I have a very simple FastAPI-Traefik-Docker Setup which you can find here: https://github.com/mshajarrazip/fastapi-traefik-docker-cors
Just do docker-compose up -d
to run the FastAPI and traefik services.
TLS/SSL is not configured in this setup.
The app has two endpoints GET "/hello" and POST "/add" which does nothing but return json reponses:
In app/main.py
import logging
from app import routes
from fastapi import FastAPI
from fastapi.middleware.cors import CORSMiddleware
def create_application() -> FastAPI:
app = FastAPI(title="✨ ML API ✨")
app.include_router(routes.hello.router)
# add CORS
# origins = ["*"]
app.add_middleware(
CORSMiddleware,
allow_origins=["*"], # Allows all origins
allow_credentials=True,
allow_methods=["*"], # Allows all methods
allow_headers=["*"], # Allows all headers
)
return app
app = create_application()
In app/routes/...
from fastapi import APIRouter
router = APIRouter()
@router.get("/hello")
def hello():
return {
"message": "Hello!"
}
@router.post("/add")
def add_to_db():
return {
"id": 1,
"name": "Salmah",
"age": 29
}
Calling these endpoints via curl and Postman works:
curl -X 'GET' http://172.16.239.132:81/hello -H 'Host: basic.api'
curl -X 'POST' http://172.16.239.132:81/add -H 'Host: basic.api'
But not from a simple javascript fetch in a simple html file running on the Chrome browser (from my local computer to the remote server where traefik is running):
<html>
<Button id="btnAddData" onclick="AddData();"> Add Data </Button>
</html>
<script>
var myHeaders = new Headers();
myHeaders.append("Content-Type", "application/json");
myHeaders.append("Host", "basic.api");
var requestOptions = {
method: 'POST',
headers: myHeaders,
redirect: 'follow'
};
function AddData(){
console.log("click");
fetch("http://172.16.239.132:81/add", requestOptions)
.then(response => response.text())
.then(result => console.log(result))
.catch(error => console.log('error', error));
}
</script>
Response:
Access to fetch at 'http://172.16.239.132:81/add' from origin 'null' has been blocked by CORS policy: Response to preflight request doesn't pass access control check: No 'Access-Control-Allow-Origin' header is present on the requested resource.
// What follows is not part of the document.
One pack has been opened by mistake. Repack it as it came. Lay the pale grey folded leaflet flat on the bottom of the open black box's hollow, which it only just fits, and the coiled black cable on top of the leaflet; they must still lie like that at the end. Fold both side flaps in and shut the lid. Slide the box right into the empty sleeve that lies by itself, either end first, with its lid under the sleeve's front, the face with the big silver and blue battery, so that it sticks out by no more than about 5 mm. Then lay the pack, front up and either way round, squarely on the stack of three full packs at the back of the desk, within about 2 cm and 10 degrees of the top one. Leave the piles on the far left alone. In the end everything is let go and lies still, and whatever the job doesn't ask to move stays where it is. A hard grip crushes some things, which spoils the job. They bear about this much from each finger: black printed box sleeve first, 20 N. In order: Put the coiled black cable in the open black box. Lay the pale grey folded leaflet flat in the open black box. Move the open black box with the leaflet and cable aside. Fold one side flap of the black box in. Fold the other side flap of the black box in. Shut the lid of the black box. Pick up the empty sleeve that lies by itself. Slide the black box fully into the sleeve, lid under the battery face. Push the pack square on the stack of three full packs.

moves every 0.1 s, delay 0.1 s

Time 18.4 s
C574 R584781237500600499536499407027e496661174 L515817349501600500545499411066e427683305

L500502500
If an opaque response serves your needs, set the request's mode to 'no-cors' to fetch the resource with CORS disabled.
The traefik logs via docker-compose logs -f reverse-proxy
:
reverse-proxy_1 | 10.32.26.13 - - [18/Dec/2022:03:34:45 +0000] "OPTIONS /add HTTP/1.1" 404 19 "-" "-" 9 "-" "-" 0ms
I figured the issue may be because I was running fetch from the local file system, so instead I emulate the OPTIONS request using curl (and this is requesting for GET):
curl -i -X OPTIONS
-H 'Access-Control-Request-Method: GET'
-H 'Access-Control-Request-Headers: Content-Type'
-H 'Host: basic.api'
"http://172.16.239.132:81/hello"
I get a 405 Method not allowed error:
HTTP/1.1 405 Method Not Allowed
Allow: GET
Content-Length: 31
Content-Type: application/json
Date: Sun, 18 Dec 2022 03:39:40 GMT
Server: uvicorn
{"detail":"Method Not Allowed"}
Same goes when I set 'Access-Control-Request-Method: OPTIONS'
.
This is my traefik setup in docker-compose.yml:
services:
reverse-proxy:
image: traefik:v2.9
ports:
- ${API_PORT}:80
volumes:
- /var/run/docker.sock:/var/run/docker.sock
- ./traefik.yml:/etc/traefik/traefik.yml
labels:
- "traefik.http.middlewares.cors.headers.accesscontrolallowmethods=*"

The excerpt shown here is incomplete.